Hi, I have human RNA-Seq (Total RNA) data of 24 paired samples. My samples are labelled as S1,S2,S3 and so on. S1-S2 form a pair and S3-S4 for another (odd represents Normal samples and even diseased samples). I have used STAR to align the reads and have obtained an overall alignment of > 90% for most cases. I have then used Stringtie for transcript assembly using the following command:
stringtie -p 3 -e -B -G reference_annotation_file -l S1 --rf -o ..S1.transcripts.gtf S1Aligned.sortedByCoord.out.quality.filtered.reads.bam
This command has been used individually for all the samples.
Then I have used the online script prepDE.py to convert the fpkm values of reads to raw counts. (http://ccb.jhu.edu/software/stringtie/dl/prepDE.py)
Thereafter I have used edgeR to perform paired differential analysis for the data.
I am facing several ambiguities with the data:
The annotation file was downloaded from Gencode (hg19 version). I had used the complete annotation including contigs, scaffolds, patch. Now, I have seen that there are several genes which have names but different gene IDs, let's say gene1_ID1 and gene1_ID2. In case of some of these genes, I find that both gene1_ID1 and gene1_ID2 are differential, but their logFC and FDR values are differing significantly.
My set of 24 samples have been classified into 2 groups, based on an additional factor being present and absent in the patients.
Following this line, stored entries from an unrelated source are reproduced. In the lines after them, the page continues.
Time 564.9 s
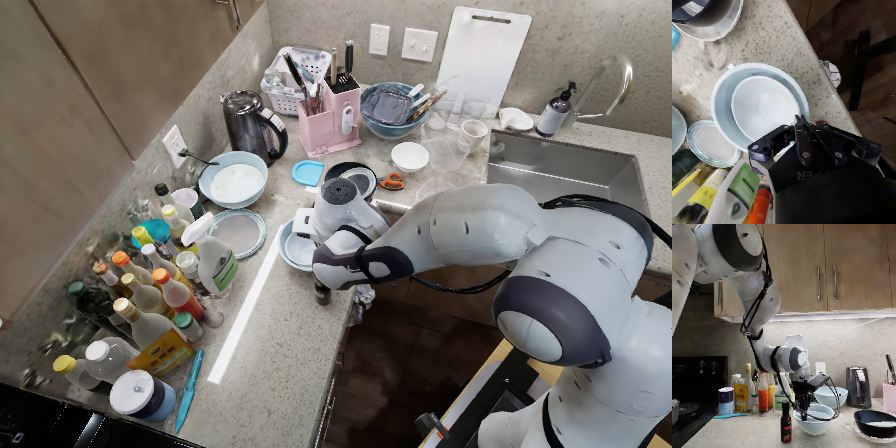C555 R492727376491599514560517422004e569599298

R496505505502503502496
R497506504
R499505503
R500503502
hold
Differential analysis was performed separately in the two groups and the results compared. In these I am finding that for some genes, gene_ID1 is differential in the total set (24 samples), while the same gene with different ID (gene_ID2) is found to be uniquely differential in one of the two groups (of 12 samples). How can this be?
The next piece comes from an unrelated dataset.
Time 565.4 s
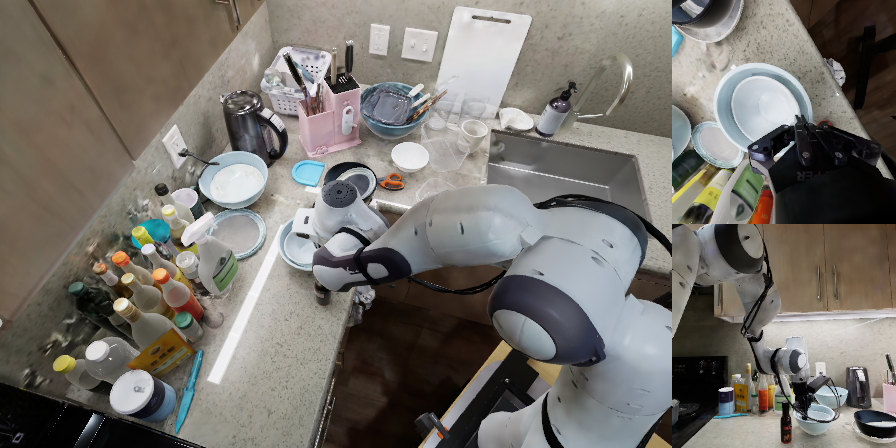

In case of a gene with 2 unique IDs, I find that one is upregulated and the other is downregulated, though both are significant. I shall give the example here and provide the links for the gene with 2 IDs.
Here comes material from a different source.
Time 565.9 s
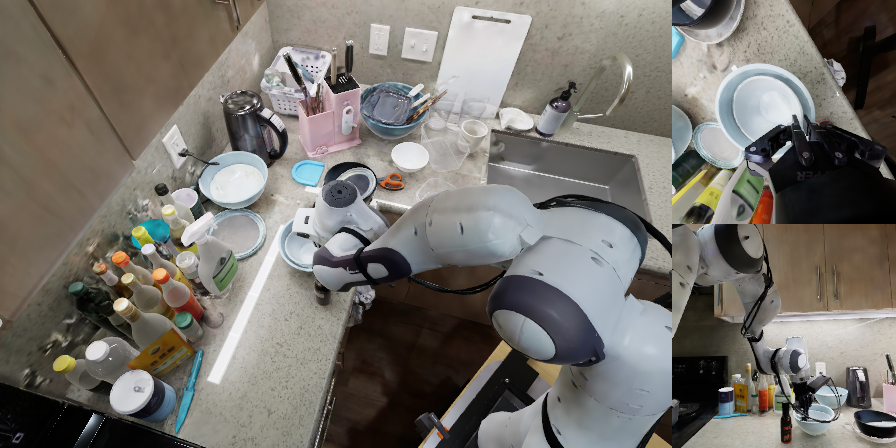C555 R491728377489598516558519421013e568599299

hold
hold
- One important gene that is known to be upregulated in my disease, as supported by numerous publications, has been upregulated in my sample set. However the logFC of this gene is only 0.5.
These results have left me confused and wondering whether I have made some mistakes in my workflow. I am relatively new to RNA-Seq data. In case I have not been able to clarify my doubts properly, please feel free to probe me further.